To evaluate whether the fast-guess 2HT-RT model provides an acceptable approximation of Starns’ race model, we performed Monte Carlo simulations. We relied on simulations instead of analytical derivations since linking the two models analytically appeared to be intractable. Based on the R scripts provided by Starns (2018), we generated data from the race model for two conditions (speed vs. accuracy) each with two item types (target vs. lure). We simulated 250 replications with 1500 trials per condition (cf.
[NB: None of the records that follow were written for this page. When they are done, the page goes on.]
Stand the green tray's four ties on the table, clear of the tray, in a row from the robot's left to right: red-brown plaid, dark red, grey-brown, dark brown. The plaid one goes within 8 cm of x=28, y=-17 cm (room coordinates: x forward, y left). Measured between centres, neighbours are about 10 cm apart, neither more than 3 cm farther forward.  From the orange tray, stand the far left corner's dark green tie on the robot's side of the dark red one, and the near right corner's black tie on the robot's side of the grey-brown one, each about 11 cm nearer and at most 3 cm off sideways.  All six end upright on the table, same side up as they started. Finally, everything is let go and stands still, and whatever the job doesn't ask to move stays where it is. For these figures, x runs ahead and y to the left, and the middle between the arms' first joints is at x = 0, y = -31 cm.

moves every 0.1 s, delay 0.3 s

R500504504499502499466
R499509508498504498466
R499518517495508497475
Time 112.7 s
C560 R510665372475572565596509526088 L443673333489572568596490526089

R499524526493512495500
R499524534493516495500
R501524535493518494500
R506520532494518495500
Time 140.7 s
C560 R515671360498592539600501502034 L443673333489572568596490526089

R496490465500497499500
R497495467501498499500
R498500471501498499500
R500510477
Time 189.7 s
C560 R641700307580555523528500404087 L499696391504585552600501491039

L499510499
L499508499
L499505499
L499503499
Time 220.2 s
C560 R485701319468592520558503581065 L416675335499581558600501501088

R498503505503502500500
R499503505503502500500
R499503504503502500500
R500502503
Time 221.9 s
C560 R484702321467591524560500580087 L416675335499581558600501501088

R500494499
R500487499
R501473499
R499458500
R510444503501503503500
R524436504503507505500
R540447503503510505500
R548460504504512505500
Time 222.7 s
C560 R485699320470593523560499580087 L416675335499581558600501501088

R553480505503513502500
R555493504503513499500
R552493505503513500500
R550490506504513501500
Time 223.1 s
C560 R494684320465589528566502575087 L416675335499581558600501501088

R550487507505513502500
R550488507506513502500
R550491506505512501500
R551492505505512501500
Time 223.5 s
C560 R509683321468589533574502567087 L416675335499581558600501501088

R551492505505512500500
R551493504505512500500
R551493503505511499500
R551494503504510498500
Starns, 2018) and data-generating parameters that were similar to those of the original simulations: The probability parameters \(D^{\text {old}}_{AV}\), \(D^{\text {new}}_{AV}\), and g were drawn from uniform distributions on the interval [.20,.80]. The detection RTs followed an ex-Gaussian with random parameters mean μD ∈ [0.400,0.800], standard deviation \(\sigma _{D} \in [0.050, \min \limits (\mu _{D}/5)]\), and mean of the exponential component λD ∈ [0.100,0.333]. The speed–accuracy trade-off was modeled by a manipulation of the mean parameter of the ex-Gaussian for guessing responses, with fast guesses in the speed condition, \(\mu ^{\text {speed}}_{G} \in [\mu _{D} - 0.200,\mu _{D} +0.200]\), and slow guesses in the accuracy condition, \(\mu ^{\text {acc}}_{G} \in [\mu _{D} + 0.200,\mu _{D} +0.500]\). Moreover, the two guessing RT distributions were identical with respect to the standard deviation σG ∈ [σD − 0.020, σD + 0.020] and the mean of the exponential component λG ∈ [λD + 0, λD + 0.300].
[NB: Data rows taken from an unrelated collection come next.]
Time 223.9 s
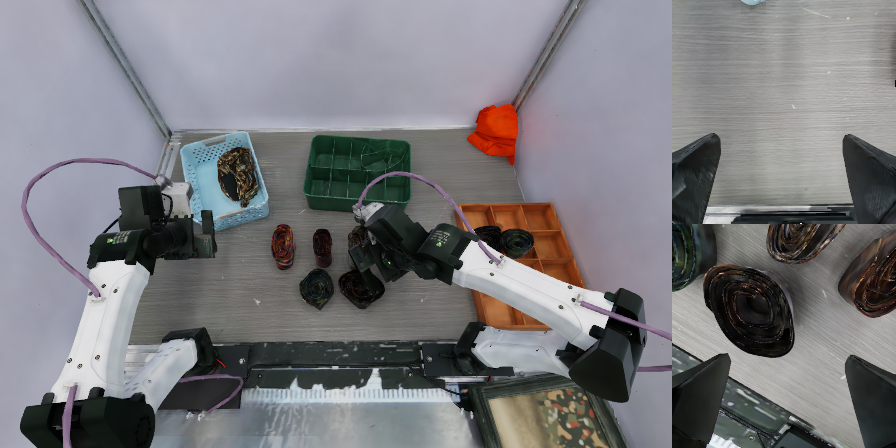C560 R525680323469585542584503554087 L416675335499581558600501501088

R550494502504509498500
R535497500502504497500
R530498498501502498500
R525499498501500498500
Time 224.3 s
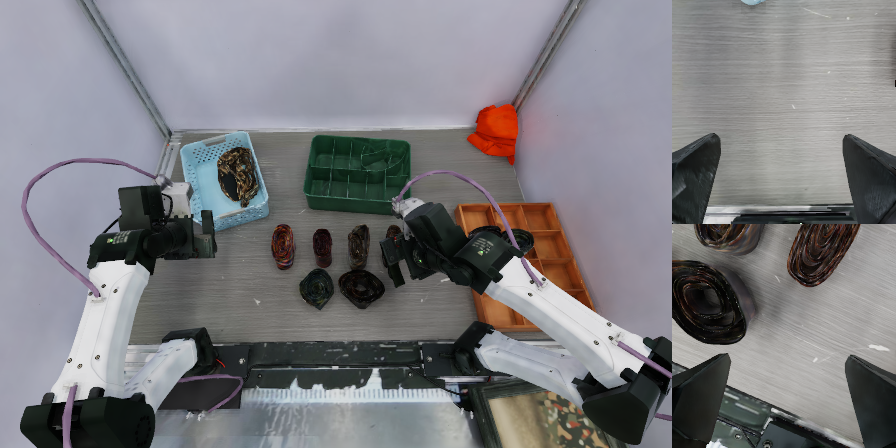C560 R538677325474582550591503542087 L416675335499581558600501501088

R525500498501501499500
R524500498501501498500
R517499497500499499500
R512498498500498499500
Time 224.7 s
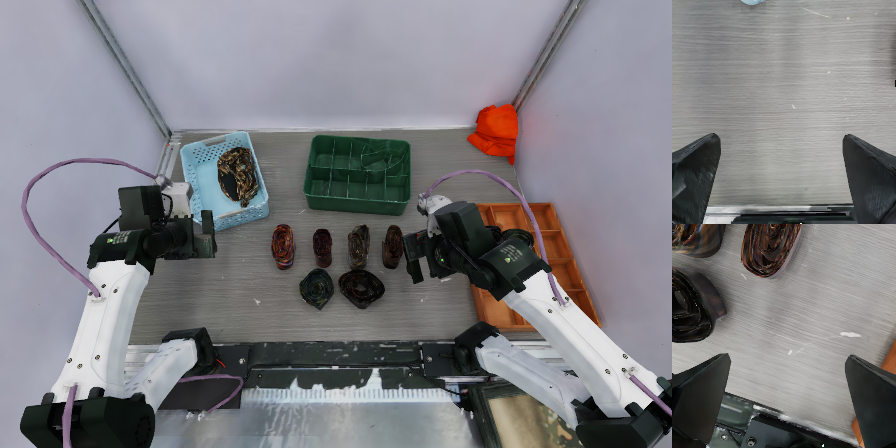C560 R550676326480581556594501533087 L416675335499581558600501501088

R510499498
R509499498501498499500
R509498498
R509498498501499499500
In each replication, we fitted both the race model and the fast-guess model shown in Fig. 2 with two RT bins (using the geometric mean as RT boundary; Heck and Erdfelder 2016). As mentioned above, the latter model assumed that fast guesses do not occur in the accuracy condition (facc = 0), which renders the model identifiable. Figure 3 shows the recovery of this simulation, where the true, data-generating parameters are on the x-axis and the estimated parameters of the fast-guess model are on the y-axis. The results show that the fast-guess 2HT-RT model provides valid estimates of the two probabilities of available detection DAV for studied and new items, and also for the guessing probability g. Note that both detection probabilities are slightly underestimated (with an average difference of − .04). This is due to the shrinkage factor which is actually only close to one but not identical to one in the accuracy condition as assumed in our fast-guess model (cf. Fig. 1). Apart from this small expected bias, the model allows to measure differences in the parameters validly, as indicated by the high correlation between the estimated and the true parameters (rdo = .966, rdn = .974, and rg = .996). The fast-guess model also recovered the shrinkage factor r = 1 − f (cf. Eq. 1) quite well, the complement of the fast-guess probability (with a correlation of rr = .857). Moreover, the estimated order of the latent RT distributions was identical in all replications and followed the expected pattern that fast guesses were stochastically faster than detection responses, which in turn were stochastically faster than slow guesses (as reflected by the latency parameters Lf > LD > LG; for a detailed interpretation of these L parameters, see Heck & Erdfelder, 2016).

Fig. 3
figure3

Correlation of the data-generating parameters of the race model (x-axis) with the estimates of the fast-guess 2HT-RT with two RT bins (y-axis)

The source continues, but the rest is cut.